In this chapter, you’ll start to build your first machine learning model using Create ML. You’ll be introduced to the dataset used to create the model, along with how Create ML uses transfer learning to get amazing classification results. Moreover, you’ll learn what it means to evaluate the performance of your model.
In this chapter, you’ll get a quick primer on Python. You’ll learn how to setup your Python environment using Conda, and how to install external libraries. You’ll learn how to run and use Jupyter notebooks to iterate quickly with Python.
In this chapter, you’ll learn to use Turi Create to build a classification model. You’ll use the snacks dataset to create your model. You’ll learn how to analyze your model’s performance, and how to go under the hood with Turi Create in order to improve your model.
In this chapter, you’ll learn to how to take control of your model’s training with Keras. You’ll design your first neural network, and how to pass your dataset into Keras for training.
In this chapter, you’ll learn why a simple neural network might not be enough when it comes to solving problems with images using machine learning. You’ll learn about how using a convolutional neural network provides a better approach to solving classification problems.
In this chapter, you’ll learn about advanced model architectures used for solving image classification. You’ll learn how you can use Keras to do transfer learning, and how applying advanced techniques such as dropout and regularization can improve your model’s performance.
In this chapter, you’ll learn how to identify an object’s location in an image. You’ll learn how to build a simple localization model that predicts a single bounding box.
In this final chapter, you’ll learn about some advanced localization models. You’ll learn about one-shot detectors like YOLO and SSD and how they can be used to identify multiple objects in an image. You’ll also learn about how machine learning can be used for segmentation to separate an object from its background.
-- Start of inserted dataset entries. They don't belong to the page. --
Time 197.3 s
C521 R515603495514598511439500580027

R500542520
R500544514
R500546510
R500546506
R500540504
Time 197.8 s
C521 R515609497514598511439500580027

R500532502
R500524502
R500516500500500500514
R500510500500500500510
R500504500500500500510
In this section, you’ll learn how to apply machine learning to sequential data. You’ll work on a new iOS app which attempts to identify a user’s activity using data from their iPhone’s motion sensors. In the process, you’ll learn how to build a good training dataset, how to create an activity classification model using Turi Create, and how to incorporate your model into an iOS app to support responsive classifications with real-time data.
In this chapter, you’ll learn how working with sequences differs from working with discrete data like individual images. You’ll learn how to collect iPhone sensor data, as well as what it takes to build a good training dataset.
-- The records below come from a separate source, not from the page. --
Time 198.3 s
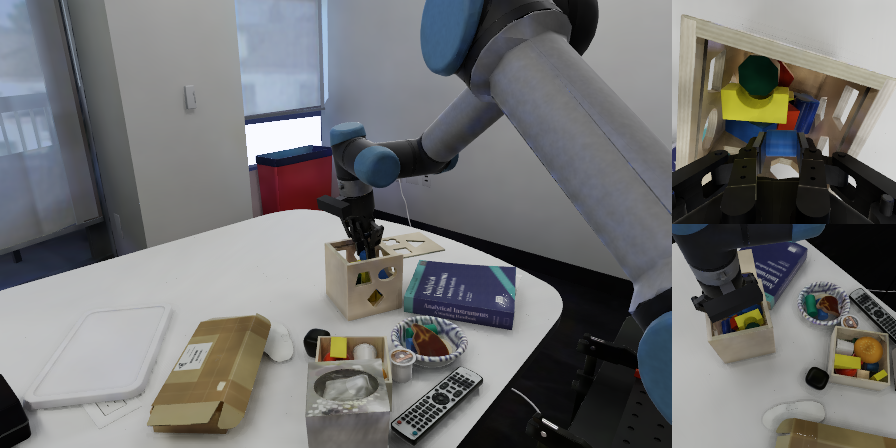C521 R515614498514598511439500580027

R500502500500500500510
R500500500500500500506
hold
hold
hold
In this chapter, you’ll learn about neural networks designed to work with sequences. You’ll also learn how to use Turi Create to train an activity classification model using data from the previous chapter.
In this chapter, you’ll learn how to pass real-time sequential data captured from a device’s motion sensors into your Core ML model. You’ll learn some tricks to help keep your apps responsive and accurate while processing sequences of streaming data.
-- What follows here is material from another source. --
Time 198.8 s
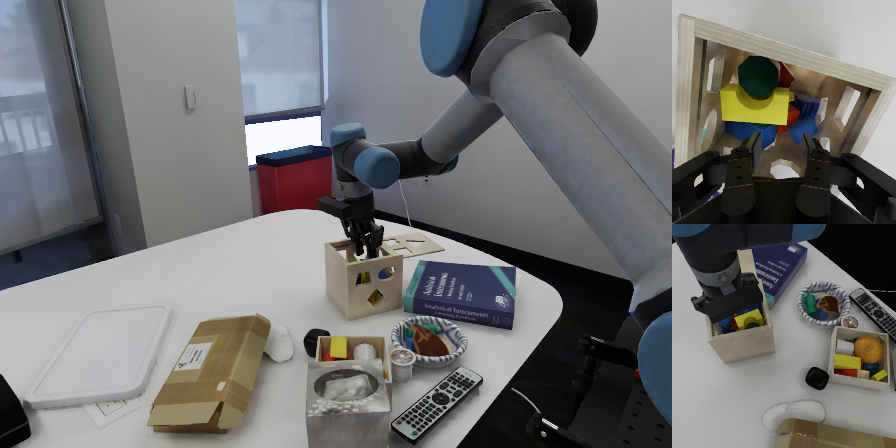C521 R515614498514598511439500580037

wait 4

In this section, you’ll focus on a specific type of sequential data — natural language text. You’ll learn how to use Apple-provided APIs to perform common language processing tasks. You’ll also learn how to use text with neural networks, and you’ll create a model with Keras that translates text from Spanish to English. Finally, you’ll read about advanced techniques that you can experiment with to improve your model.
In this chapter, you’ll learn how to use Apple’s Natural Language framework to handle several useful text-related tasks. You’ll explore this API in the context of a movie review app that supports multiple languages.
In this chapter, you’ll learn about sequence-to-sequence models and how you can use them to do things like language translation. You’ll build a model with Keras that attempts to translate Spanish-language movie reviews into English.
This chapter introduces additional techniques you can use to improve the performance of your sequence-to-sequence models.